4️⃣CEH Engage Part 4

An attacker has intruded into the CEHORG network with malicious intent. He has identified a vulnerability in a machine. He has encoded the machine's IP address and left it in the database. While auditing the database, the encoded file was identified by the database admin. Decode the EncodedFile.txt file in the Document folder in the "EH Workstation – 2" machine and enter the IP address as the answer. (Hint: Password to decode the file is Pa$$w0rd)

The Access code of an employee was stolen from the CEHORG database. The attacker has encrypted the file using the Advance Encryption Package. You have been assigned a task to decrypt the file; the organization has retained the cipher file ""AccessCode.docx.aes"" in the Document folder in the ""EH Workstation – 2"" machine. Determine the access code by decrypting the file. Hint: Use ""qwerty"" as the decryption password. Note: Advanced Encryption Package is available at E:\CEH-Tools\CEHv12 Module 20 Cryptography\Cryptography Tools.

A VeraCrypt volume file "secret" is stored on the Document folder in the "EH Workstation – 2" machine. You are an ethical hacker working with CEHORG; you have been tasked to decrypt the encrypted volume and determine the number of files stored in the volume. (Hint: Password: test)

You have received a folder named "Archive" from a vendor. You suspect that someone might have tampered with the files during transmission. The Original hashes of the files have been sent by the sender separately and are stored in a file named FileHashes.txt stored in the Document folder in the "EH Workstation – 2" machine. Your task is to check the integrity of the files by comparing the MD5 hashes. Compare the hash values and determine the file name that has been tampered with. Note: Exclude the file extension in the answer field. The answer is case-sensitive.

CEHORG hosts multiple IoT devices and sensors to manage its supply chain fleet. You are assinged a task to examine the file "IOT Traffic.pcapng" located in the Home directory of the root user in the "EH Workstation - 1" machine. Analyze the packet and find the topic of the message sent to the sensor.

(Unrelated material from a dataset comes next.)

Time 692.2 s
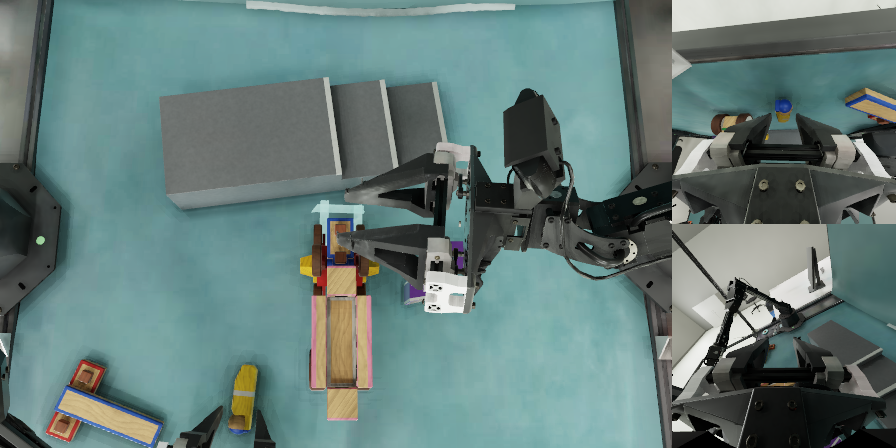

An employee in CEHORG has secretly acquired Confidential access ID through an application from the company. He has saved this information on the Downloads folder of his Android mobile phone. You have been assigned a task as an ethical hacker to access the file and delete it covertly. Enter the account information present in the file. Note: Only provide the numeric values in the answer field.

-> Identify the IP address of mobile device from the IP range

nmap -p 5555 172.16.0.0/24

The mobile device of an employee in CEHORG has been hacked by the hacker to perform DoS attack on one of the server in company network. You are assigned to analyse "Andro.pcapng" located in Documents directory of EH workstation-2 and identify the severity level of the attack. (Note: perform deep down Expert Info analysis)

-> Warning

An attacker has hacked one of the employees android device in CEHORG and initiated LOIC attack from the device. You are an ethical hacker who had obtained a screenshot of the attack using a background application. Obtain the screenshot of the attack using PhoneSploit from the attacked mobile device and determine the targeted machine IP along with send method.

An attacker installed a malicious mobile application 'AntiMalwarescanner.apk' on the victims android device which is located in EH workstation-2 documents folder. You are assigned a task to perform security audit on the mobile application and find out whether the application using permission to Read-call-logs.

An ex-employee of CEHORG is suspected to be performing insider attack. You are assigned a task to attain KEYCODE-75 used in the employees' mobile phone. Note: use option p in PhoneSploit for next page.

CEHORG hosts multiple IOT devices and sensors to manage its supply chain fleet. You are assinged a task to examine the file "IOT Traffic.pcapng" located in the Home directory of the root user in the "EH Workstation - 1" machine. Analyze the packet and find the topic of the message sent to the sensor.

CEHORG hosts multiple IOT devices and network sensors to manage its IT-department. You are assigned a task to examine the file "NetworkNS_Traffic.pcapng" located in the Documents folder of the user in the "EH Workstation - 2" machine. Analyze the packet and find the alert message sent to the sensor.

An attacker had sent a message 166.150.247.183/US to the victim. You are assigned to perform footprinting using shodan.io in order to identify whether the message belongs to SCADA/ICS/IoT systems in US.

An attacker had sent a message 166.150.247.183/US to the victim. You are assigned to perform footprinting using shodan.io in order to identify whether the message belongs to SCADA/ICS/IoT systems in US.

-> IoT

An attacker had sent a file cryt-128-06encr.hex containing ransom file password, which is located in documents folder of EH-workstation-2. You are assigned a task to decrypt the file using cryp tool. Perform cryptanalysis, Identify the algorithm used for file encryption and hidden text. Note: check filename for key length and hex characters.